13 June 2023

Thanks to internship, FCE BUT student contributes to the construction of a bridge in Norway

Štěpán Kapsa se v Norsku podílí na stavbě mostu | Autor: archiv Štěpána Kapsy

Building a bridge led Štěpán Kapsa from FCE BUT to Norway at the beginning of this year. When the opportunity to travel for a work placement abroad through the Erasmus programme arose, he did not hesitate. And even though the working conditions are more demanding, he doesn't regret the decision. He particularly appreciates the close contact with construction workers, as well as a good team and the opportunity to travel.

When FCE BUT student Štěpán Kapsa saw a call on Facebook to apply for a work placement through Erasmus, he decided to apply. "About two years ago, I saw some photos and knew that someone from our school had already been on this internship in Norway. It intrigued me a lot, but at that time, it was unimaginable for me to go alone. When I saw it now, I thought, why not. Maybe it will work out," he describes.

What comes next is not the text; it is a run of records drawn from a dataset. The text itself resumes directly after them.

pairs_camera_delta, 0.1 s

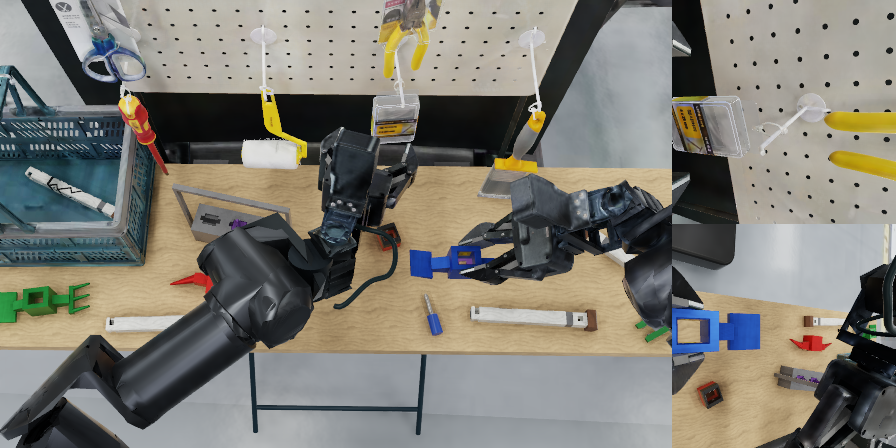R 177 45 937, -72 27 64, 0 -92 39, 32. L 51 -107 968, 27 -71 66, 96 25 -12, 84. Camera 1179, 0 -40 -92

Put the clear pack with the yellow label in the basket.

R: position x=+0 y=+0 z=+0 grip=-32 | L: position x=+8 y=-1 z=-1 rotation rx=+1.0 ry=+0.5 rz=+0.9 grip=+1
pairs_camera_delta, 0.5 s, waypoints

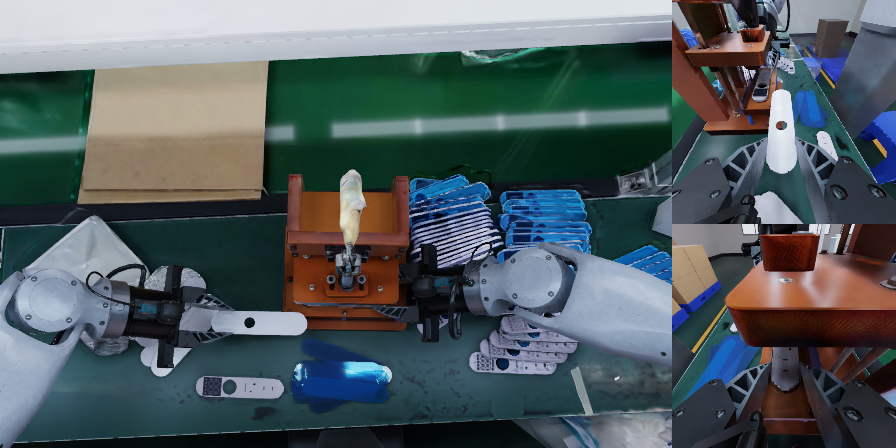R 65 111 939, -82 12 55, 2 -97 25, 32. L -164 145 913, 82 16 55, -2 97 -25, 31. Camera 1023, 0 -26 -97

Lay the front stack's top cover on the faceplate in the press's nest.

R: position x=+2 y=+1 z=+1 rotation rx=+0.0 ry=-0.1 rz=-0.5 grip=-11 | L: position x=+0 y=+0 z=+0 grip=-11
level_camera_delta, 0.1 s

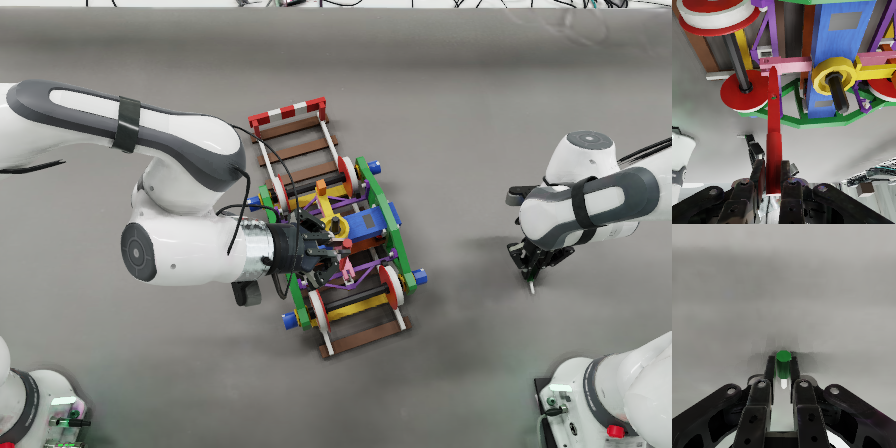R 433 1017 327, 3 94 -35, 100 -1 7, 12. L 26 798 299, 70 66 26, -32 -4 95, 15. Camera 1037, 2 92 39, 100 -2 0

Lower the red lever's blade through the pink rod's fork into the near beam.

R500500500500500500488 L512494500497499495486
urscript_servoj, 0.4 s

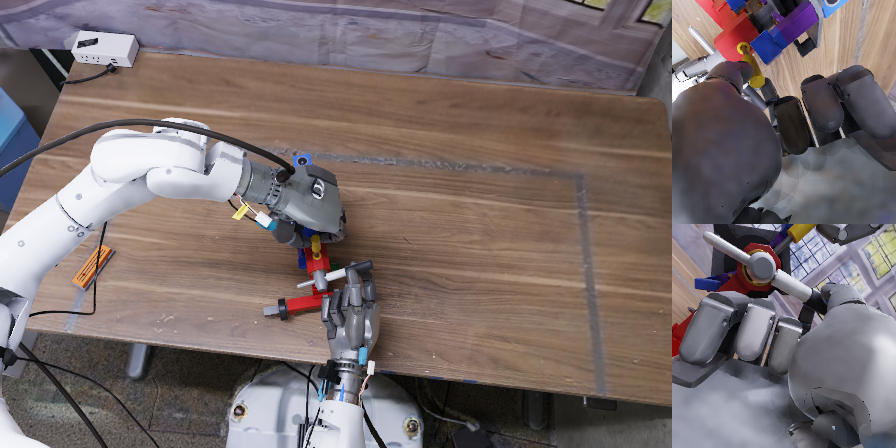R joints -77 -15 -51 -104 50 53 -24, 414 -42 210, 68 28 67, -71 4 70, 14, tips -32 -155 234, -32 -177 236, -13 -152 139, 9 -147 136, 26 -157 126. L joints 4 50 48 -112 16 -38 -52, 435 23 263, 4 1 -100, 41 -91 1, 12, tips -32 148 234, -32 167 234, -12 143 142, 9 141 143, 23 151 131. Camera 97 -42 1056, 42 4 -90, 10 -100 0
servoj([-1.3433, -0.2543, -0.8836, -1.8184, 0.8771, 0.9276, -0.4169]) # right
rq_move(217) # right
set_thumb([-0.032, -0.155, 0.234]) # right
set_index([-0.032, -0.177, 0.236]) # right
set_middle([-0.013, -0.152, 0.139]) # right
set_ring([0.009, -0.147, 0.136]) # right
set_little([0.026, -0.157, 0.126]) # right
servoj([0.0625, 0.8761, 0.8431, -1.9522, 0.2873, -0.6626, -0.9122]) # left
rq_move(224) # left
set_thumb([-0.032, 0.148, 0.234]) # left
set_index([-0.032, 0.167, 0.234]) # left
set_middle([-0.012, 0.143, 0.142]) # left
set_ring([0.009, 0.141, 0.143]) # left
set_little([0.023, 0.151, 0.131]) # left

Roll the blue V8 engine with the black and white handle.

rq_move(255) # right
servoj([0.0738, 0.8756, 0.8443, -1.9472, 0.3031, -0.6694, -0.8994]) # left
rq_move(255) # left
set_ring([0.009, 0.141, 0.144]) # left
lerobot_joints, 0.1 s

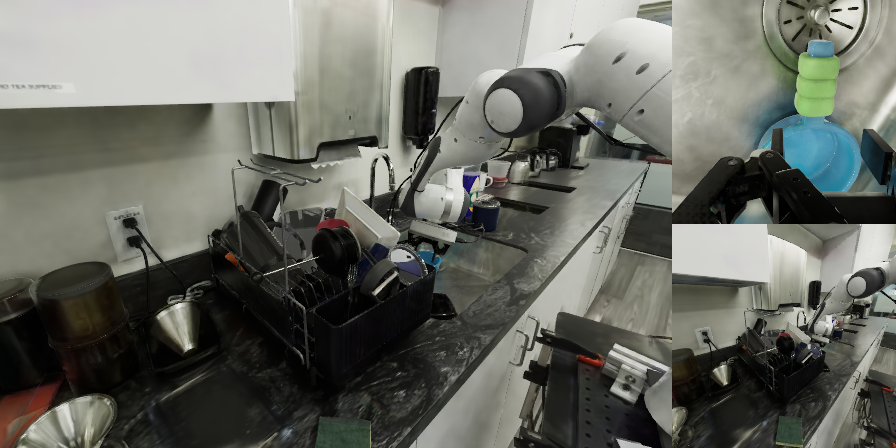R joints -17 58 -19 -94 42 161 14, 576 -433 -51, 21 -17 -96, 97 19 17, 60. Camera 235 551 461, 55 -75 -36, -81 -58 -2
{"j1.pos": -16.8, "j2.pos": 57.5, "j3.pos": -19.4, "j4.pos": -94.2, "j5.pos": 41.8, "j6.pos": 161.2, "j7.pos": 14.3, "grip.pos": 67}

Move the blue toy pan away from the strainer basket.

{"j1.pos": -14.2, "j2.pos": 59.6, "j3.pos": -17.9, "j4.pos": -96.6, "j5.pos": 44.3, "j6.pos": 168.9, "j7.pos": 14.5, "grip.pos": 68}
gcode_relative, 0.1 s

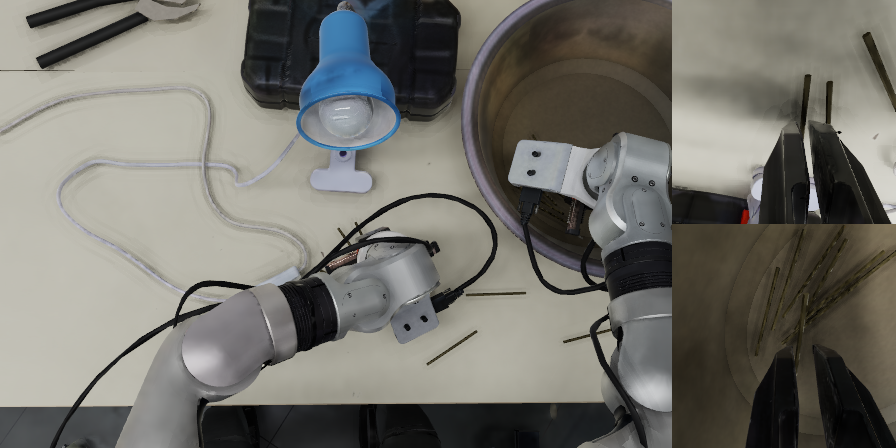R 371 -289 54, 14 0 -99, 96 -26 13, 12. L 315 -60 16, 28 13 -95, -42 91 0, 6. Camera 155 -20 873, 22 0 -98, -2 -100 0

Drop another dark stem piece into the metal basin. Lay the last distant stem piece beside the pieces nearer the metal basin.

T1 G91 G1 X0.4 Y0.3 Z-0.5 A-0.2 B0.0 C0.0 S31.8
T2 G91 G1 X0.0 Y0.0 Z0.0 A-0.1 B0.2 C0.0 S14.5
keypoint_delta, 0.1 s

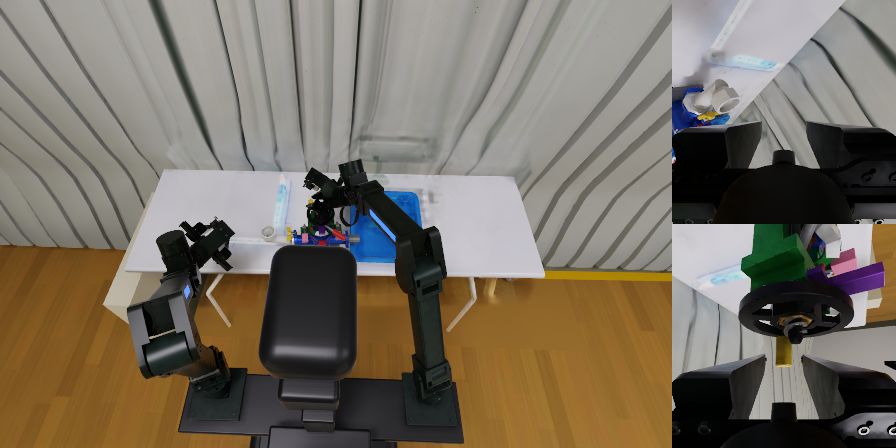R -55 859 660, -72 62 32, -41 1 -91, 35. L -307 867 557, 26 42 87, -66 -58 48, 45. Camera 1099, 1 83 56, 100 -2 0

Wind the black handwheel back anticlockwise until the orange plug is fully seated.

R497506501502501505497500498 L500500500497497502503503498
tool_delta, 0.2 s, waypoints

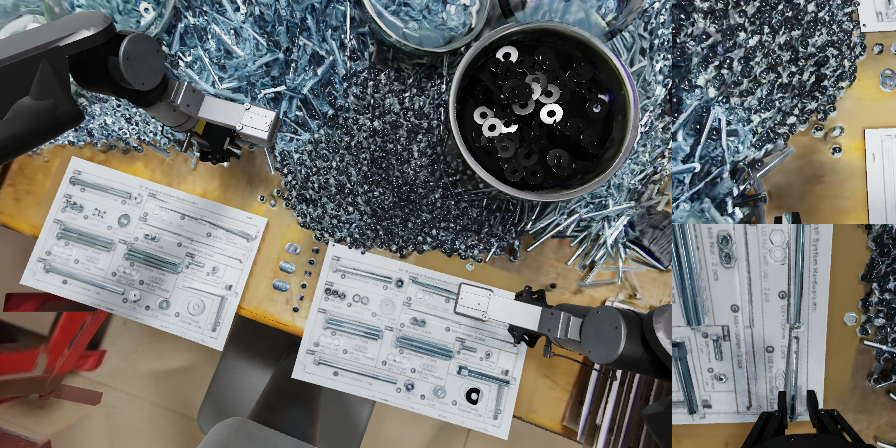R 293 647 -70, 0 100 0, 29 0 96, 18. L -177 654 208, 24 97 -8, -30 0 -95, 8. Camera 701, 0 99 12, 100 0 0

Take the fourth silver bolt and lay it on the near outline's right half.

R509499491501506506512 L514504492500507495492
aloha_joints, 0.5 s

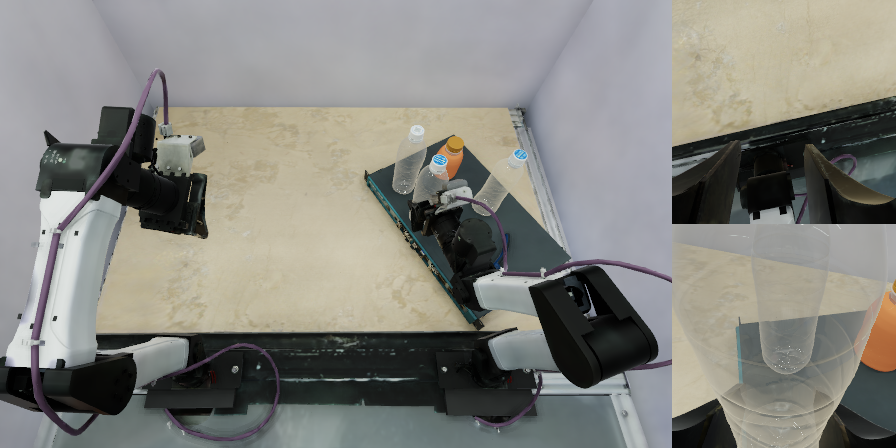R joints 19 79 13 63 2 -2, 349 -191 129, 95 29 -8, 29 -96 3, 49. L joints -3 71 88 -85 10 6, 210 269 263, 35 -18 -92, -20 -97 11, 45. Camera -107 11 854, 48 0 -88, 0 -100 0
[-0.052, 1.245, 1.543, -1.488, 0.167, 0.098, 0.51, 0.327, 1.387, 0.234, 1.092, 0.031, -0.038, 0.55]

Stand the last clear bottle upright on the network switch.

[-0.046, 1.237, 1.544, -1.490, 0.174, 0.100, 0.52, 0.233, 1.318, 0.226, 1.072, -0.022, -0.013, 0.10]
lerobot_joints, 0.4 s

And it indeed worked out. He was accepted for an internship at the subsidiary of the construction company Metrostav and in February this year he travelled abroad for work. He is currently on the Norwegian island of Nerlandsøya, where the construction of an approximately six hundred-metre chamber bridge is underway. This bridge will connect the islands of Nerlandsøya and Bergsøya. "It's a bit more challenging here in terms of transportation and weather. But we live well here," says Kapsa. Although he doesn't receive a salary, unlike his colleagues, his accommodation is provided by the employer, and he also receives a meal allowance. At the same time, he admits that he is looking forward to the islands becoming more populated and lively in the coming months. "It's pretty empty here so for because people come here only in the summer," he confirms.

Štěpán Kapsa stíhá při práci i poznávat Norsko | Autor: archiv Štěpána Kapsy

His office is right on the construction site, and he shares it with about ten other colleagues. "They are technicians responsible for ordering materials, checking them upon receipt, and solving structural problems at various stages of bridge construction. It may look quite simple, but the construction is getting more and more complicated and we have to solve problems that the original design did not anticipate," explains Štěpán Kapsa. He helps with whatever is needed. "I'm here to assist other technicians. The big advantage is that, within such a large construction, I can try out various professions. I like that it's not a stereotypical job. Moreover, on such a large project, one also feels responsibility for everything one does," he adds.

He says he had to learn a lot at the beginning. "It's a big construction, also on the sea, which has its specifics. At the beginning, I had to absorb things quickly. And it was quite a shock," he admits. Especially the unusual working hours and environment. "It's always dark in Norway in winter, so I didn't have much energy. And the shifts were demanding until I got used to it," says Štěpán Kapsa. He works from Monday to Saturday. "From Monday to Friday, it's from 7 a.m. to 7 p.m. On Saturday, it's from 7 a.m. to 3 p.m. We work for three weeks and then we have a week off," he explains. Thanks to this rhythm, he reportedly has some time explore Norway. During the free week, he and his colleagues go on trips and try to get to know the country as much as possible.


The advantage is that he did not have to worry about the language barrier. "Only Czechs and Slovaks work in our company," he explains why he didn't have to learn Norwegian. He manages with English when contacting suppliers and institutions, so nothing has forced him to learn the local language so far.

Být blízko stavby by doporučil student FAST VUT všem projektantům | Autor: archiv Štěpána Kapsy
Although Štěpán Kapsa worked in a design office during his studies, the opportunity to be close to the actual construction seems crucial to him. "When monitoring the construction progress on a daily basis, one realises a lot of things that theoretical understanding alone is not enough for. I think this internship gives me a new perspective on my studies and the ability to think differently about future designs. Thanks to being between construction and the office now, I have learned a lot," he notes. Therefore, he would recommend such an internship to all those studying Construction and Traffic Structures. "That's the field I'm studying. And as the name suggests, these are large structures. I think it's really important for the correct and reliable design to experience constructions of such scales and see them up close," he explains why he would recommend a similar internship to his classmates.

Whether he will return to Norway after completing his studies, he does not know yet. "Of course, I'm thinking about it, but for now, I’m leaving it open. It would depend most on the team I would work with," says Štěpán Kapsa. According to his words, he is currently focusing o successfully completing the internship, which roughly halfway through.